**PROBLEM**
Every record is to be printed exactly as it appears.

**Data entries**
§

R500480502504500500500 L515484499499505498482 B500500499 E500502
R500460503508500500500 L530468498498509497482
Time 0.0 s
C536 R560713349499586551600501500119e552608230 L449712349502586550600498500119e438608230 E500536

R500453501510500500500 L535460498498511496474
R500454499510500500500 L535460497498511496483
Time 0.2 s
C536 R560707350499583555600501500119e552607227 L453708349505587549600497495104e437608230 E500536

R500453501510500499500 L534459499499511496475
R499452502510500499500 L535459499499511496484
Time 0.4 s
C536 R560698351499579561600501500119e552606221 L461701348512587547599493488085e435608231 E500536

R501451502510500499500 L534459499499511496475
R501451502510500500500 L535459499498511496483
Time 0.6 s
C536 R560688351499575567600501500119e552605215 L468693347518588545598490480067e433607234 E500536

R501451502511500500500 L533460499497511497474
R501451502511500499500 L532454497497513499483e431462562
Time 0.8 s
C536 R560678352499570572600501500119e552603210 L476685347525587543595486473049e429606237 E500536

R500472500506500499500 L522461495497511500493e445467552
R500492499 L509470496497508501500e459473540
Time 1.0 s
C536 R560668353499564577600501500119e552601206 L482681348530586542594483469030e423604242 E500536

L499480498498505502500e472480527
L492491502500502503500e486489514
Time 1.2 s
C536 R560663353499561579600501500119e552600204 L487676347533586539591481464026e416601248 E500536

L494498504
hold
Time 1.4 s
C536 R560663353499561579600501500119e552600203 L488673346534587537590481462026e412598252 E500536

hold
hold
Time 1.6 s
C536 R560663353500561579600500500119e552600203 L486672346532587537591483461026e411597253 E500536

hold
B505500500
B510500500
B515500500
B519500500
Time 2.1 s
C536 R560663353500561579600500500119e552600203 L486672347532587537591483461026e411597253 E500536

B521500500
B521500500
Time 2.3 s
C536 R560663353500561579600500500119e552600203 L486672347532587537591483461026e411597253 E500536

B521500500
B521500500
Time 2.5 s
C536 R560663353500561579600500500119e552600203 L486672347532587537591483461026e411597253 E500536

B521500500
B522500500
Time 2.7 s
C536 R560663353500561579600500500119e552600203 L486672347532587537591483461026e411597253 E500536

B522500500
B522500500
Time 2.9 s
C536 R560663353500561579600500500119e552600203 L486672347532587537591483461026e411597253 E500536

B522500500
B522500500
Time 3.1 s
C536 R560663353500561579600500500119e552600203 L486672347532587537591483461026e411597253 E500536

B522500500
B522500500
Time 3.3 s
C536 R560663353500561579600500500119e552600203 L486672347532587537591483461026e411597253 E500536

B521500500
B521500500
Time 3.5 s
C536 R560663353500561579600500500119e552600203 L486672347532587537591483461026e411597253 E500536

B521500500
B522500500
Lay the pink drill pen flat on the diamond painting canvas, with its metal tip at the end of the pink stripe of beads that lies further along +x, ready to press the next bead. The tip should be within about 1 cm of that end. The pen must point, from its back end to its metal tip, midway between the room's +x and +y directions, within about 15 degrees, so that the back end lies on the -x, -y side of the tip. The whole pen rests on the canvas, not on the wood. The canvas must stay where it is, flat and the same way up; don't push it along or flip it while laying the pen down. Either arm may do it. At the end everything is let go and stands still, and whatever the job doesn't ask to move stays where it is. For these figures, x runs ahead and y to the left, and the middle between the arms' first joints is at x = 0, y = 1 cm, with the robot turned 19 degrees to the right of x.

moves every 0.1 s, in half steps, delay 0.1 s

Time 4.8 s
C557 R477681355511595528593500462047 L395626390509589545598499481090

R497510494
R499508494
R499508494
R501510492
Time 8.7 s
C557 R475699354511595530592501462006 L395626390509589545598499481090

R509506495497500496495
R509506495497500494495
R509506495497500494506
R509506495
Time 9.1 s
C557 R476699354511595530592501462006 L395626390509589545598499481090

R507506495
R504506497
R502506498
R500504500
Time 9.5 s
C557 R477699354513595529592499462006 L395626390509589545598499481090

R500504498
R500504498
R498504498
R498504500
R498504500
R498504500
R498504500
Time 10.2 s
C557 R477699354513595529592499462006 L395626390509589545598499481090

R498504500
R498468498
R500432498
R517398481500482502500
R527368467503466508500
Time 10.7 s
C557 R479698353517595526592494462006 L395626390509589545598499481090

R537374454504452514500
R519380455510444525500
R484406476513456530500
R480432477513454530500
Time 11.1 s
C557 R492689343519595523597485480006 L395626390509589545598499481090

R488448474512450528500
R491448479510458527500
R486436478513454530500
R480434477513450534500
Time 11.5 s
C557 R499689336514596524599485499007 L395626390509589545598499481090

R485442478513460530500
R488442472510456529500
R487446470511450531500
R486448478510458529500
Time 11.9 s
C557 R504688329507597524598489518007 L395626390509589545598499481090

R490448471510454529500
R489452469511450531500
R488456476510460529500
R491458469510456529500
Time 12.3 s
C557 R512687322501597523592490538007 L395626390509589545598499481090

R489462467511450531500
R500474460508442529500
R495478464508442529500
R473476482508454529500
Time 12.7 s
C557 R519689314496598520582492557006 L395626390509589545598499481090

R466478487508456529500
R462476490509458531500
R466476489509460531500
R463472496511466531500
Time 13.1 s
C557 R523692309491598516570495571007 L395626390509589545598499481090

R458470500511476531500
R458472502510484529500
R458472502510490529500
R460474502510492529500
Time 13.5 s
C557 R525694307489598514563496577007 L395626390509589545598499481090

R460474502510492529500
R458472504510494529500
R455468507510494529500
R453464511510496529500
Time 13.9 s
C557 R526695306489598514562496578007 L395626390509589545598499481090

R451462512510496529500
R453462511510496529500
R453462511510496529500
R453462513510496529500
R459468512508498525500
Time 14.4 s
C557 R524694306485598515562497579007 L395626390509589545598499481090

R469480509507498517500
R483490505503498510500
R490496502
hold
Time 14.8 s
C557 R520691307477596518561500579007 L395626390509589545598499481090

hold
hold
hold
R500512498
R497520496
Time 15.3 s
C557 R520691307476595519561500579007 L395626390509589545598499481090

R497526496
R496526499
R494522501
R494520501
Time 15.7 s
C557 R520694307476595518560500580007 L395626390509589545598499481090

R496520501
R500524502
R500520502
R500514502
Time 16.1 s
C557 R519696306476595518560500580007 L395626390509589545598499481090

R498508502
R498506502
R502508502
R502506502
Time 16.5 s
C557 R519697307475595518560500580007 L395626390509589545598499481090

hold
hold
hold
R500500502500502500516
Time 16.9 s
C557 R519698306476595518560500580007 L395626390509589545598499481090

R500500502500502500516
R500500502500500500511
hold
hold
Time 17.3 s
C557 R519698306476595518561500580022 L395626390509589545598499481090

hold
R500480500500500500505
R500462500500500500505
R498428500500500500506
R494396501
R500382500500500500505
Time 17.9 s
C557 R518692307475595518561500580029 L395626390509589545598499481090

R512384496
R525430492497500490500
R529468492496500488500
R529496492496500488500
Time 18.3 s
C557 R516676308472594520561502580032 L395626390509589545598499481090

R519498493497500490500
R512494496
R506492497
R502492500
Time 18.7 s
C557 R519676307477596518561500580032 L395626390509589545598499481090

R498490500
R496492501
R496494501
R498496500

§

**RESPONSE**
R500480502504500500500 L515484499499505498482 B500500499 E500502
R500460503508500500500 L530468498498509497482
Time 0.0 s
C536 R560713349499586551600501500119e552608230 L449712349502586550600498500119e438608230 E500536

R500453501510500500500 L535460498498511496474
R500454499510500500500 L535460497498511496483
Time 0.2 s
C536 R560707350499583555600501500119e552607227 L453708349505587549600497495104e437608230 E500536

R500453501510500499500 L534459499499511496475
R499452502510500499500 L535459499499511496484
Time 0.4 s
C536 R560698351499579561600501500119e552606221 L461701348512587547599493488085e435608231 E500536

R501451502510500499500 L534459499499511496475
R501451502510500500500 L535459499498511496483
Time 0.6 s
C536 R560688351499575567600501500119e552605215 L468693347518588545598490480067e433607234 E500536

R501451502511500500500 L533460499497511497474
R501451502511500499500 L532454497497513499483e431462562
Time 0.8 s
C536 R560678352499570572600501500119e552603210 L476685347525587543595486473049e429606237 E500536

R500472500506500499500 L522461495497511500493e445467552
R500492499 L509470496497508501500e459473540
Time 1.0 s
C536 R560668353499564577600501500119e552601206 L482681348530586542594483469030e423604242 E500536

L499480498498505502500e472480527
L492491502500502503500e486489514
Time 1.2 s
C536 R560663353499561579600501500119e552600204 L487676347533586539591481464026e416601248 E500536

L494498504
hold
Time 1.4 s
C536 R560663353499561579600501500119e552600203 L488673346534587537590481462026e412598252 E500536

hold
hold
Time 1.6 s
C536 R560663353500561579600500500119e552600203 L486672346532587537591483461026e411597253 E500536

hold
B505500500
B510500500
B515500500
B519500500
Time 2.1 s
C536 R560663353500561579600500500119e552600203 L486672347532587537591483461026e411597253 E500536

B521500500
B521500500
Time 2.3 s
C536 R560663353500561579600500500119e552600203 L486672347532587537591483461026e411597253 E500536

B521500500
B521500500
Time 2.5 s
C536 R560663353500561579600500500119e552600203 L486672347532587537591483461026e411597253 E500536

B521500500
B522500500
Time 2.7 s
C536 R560663353500561579600500500119e552600203 L486672347532587537591483461026e411597253 E500536

B522500500
B522500500
Time 2.9 s
C536 R560663353500561579600500500119e552600203 L486672347532587537591483461026e411597253 E500536

B522500500
B522500500
Time 3.1 s
C536 R560663353500561579600500500119e552600203 L486672347532587537591483461026e411597253 E500536

B522500500
B522500500
Time 3.3 s
C536 R560663353500561579600500500119e552600203 L486672347532587537591483461026e411597253 E500536

B521500500
B521500500
Time 3.5 s
C536 R560663353500561579600500500119e552600203 L486672347532587537591483461026e411597253 E500536

B521500500
B522500500
Lay the pink drill pen flat on the diamond painting canvas, with its metal tip at the end of the pink stripe of beads that lies further along +x, ready to press the next bead. The tip should be within about 1 cm of that end. The pen must point, from its back end to its metal tip, midway between the room's +x and +y directions, within about 15 degrees, so that the back end lies on the -x, -y side of the tip. The whole pen rests on the canvas, not on the wood. The canvas must stay where it is, flat and the same way up; don't push it along or flip it while laying the pen down. Either arm may do it. At the end everything is let go and stands still, and whatever the job doesn't ask to move stays where it is. For these figures, x runs ahead and y to the left, and the middle between the arms' first joints is at x = 0, y = 1 cm, with the robot turned 19 degrees to the right of x.

moves every 0.1 s, in half steps, delay 0.1 s

Time 4.8 s
C557 R477681355511595528593500462047 L395626390509589545598499481090

R497510494
R499508494
R499508494
R501510492
Time 8.7 s
C557 R475699354511595530592501462006 L395626390509589545598499481090

R509506495497500496495
R509506495497500494495
R509506495497500494506
R509506495
Time 9.1 s
C557 R476699354511595530592501462006 L395626390509589545598499481090

R507506495
R504506497
R502506498
R500504500
Time 9.5 s
C557 R477699354513595529592499462006 L395626390509589545598499481090

R500504498
R500504498
R498504498
R498504500
R498504500
R498504500
R498504500
Time 10.2 s
C557 R477699354513595529592499462006 L395626390509589545598499481090

R498504500
R498468498
R500432498
R517398481500482502500
R527368467503466508500
Time 10.7 s
C557 R479698353517595526592494462006 L395626390509589545598499481090

R537374454504452514500
R519380455510444525500
R484406476513456530500
R480432477513454530500
Time 11.1 s
C557 R492689343519595523597485480006 L395626390509589545598499481090

R488448474512450528500
R491448479510458527500
R486436478513454530500
R480434477513450534500
Time 11.5 s
C557 R499689336514596524599485499007 L395626390509589545598499481090

R485442478513460530500
R488442472510456529500
R487446470511450531500
R486448478510458529500
Time 11.9 s
C557 R504688329507597524598489518007 L395626390509589545598499481090

R490448471510454529500
R489452469511450531500
R488456476510460529500
R491458469510456529500
Time 12.3 s
C557 R512687322501597523592490538007 L395626390509589545598499481090

R489462467511450531500
R500474460508442529500
R495478464508442529500
R473476482508454529500
Time 12.7 s
C557 R519689314496598520582492557006 L395626390509589545598499481090

R466478487508456529500
R462476490509458531500
R466476489509460531500
R463472496511466531500
Time 13.1 s
C557 R523692309491598516570495571007 L395626390509589545598499481090

R458470500511476531500
R458472502510484529500
R458472502510490529500
R460474502510492529500
Time 13.5 s
C557 R525694307489598514563496577007 L395626390509589545598499481090

R460474502510492529500
R458472504510494529500
R455468507510494529500
R453464511510496529500
Time 13.9 s
C557 R526695306489598514562496578007 L395626390509589545598499481090

R451462512510496529500
R453462511510496529500
R453462511510496529500
R453462513510496529500
R459468512508498525500
Time 14.4 s
C557 R524694306485598515562497579007 L395626390509589545598499481090

R469480509507498517500
R483490505503498510500
R490496502
hold
Time 14.8 s
C557 R520691307477596518561500579007 L395626390509589545598499481090

hold
hold
hold
R500512498
R497520496
Time 15.3 s
C557 R520691307476595519561500579007 L395626390509589545598499481090

R497526496
R496526499
R494522501
R494520501
Time 15.7 s
C557 R520694307476595518560500580007 L395626390509589545598499481090

R496520501
R500524502
R500520502
R500514502
Time 16.1 s
C557 R519696306476595518560500580007 L395626390509589545598499481090

R498508502
R498506502
R502508502
R502506502
Time 16.5 s
C557 R519697307475595518560500580007 L395626390509589545598499481090

hold
hold
hold
R500500502500502500516
Time 16.9 s
C557 R519698306476595518560500580007 L395626390509589545598499481090

R500500502500502500516
R500500502500500500511
hold
hold
Time 17.3 s
C557 R519698306476595518561500580022 L395626390509589545598499481090

hold
R500480500500500500505
R500462500500500500505
R498428500500500500506
R494396501
R500382500500500500505
Time 17.9 s
C557 R518692307475595518561500580029 L395626390509589545598499481090

R512384496
R525430492497500490500
R529468492496500488500
R529496492496500488500
Time 18.3 s
C557 R516676308472594520561502580032 L395626390509589545598499481090

R519498493497500490500
R512494496
R506492497
R502492500
Time 18.7 s
C557 R519676307477596518561500580032 L395626390509589545598499481090

R498490500
R496492501
R496494501
R498496500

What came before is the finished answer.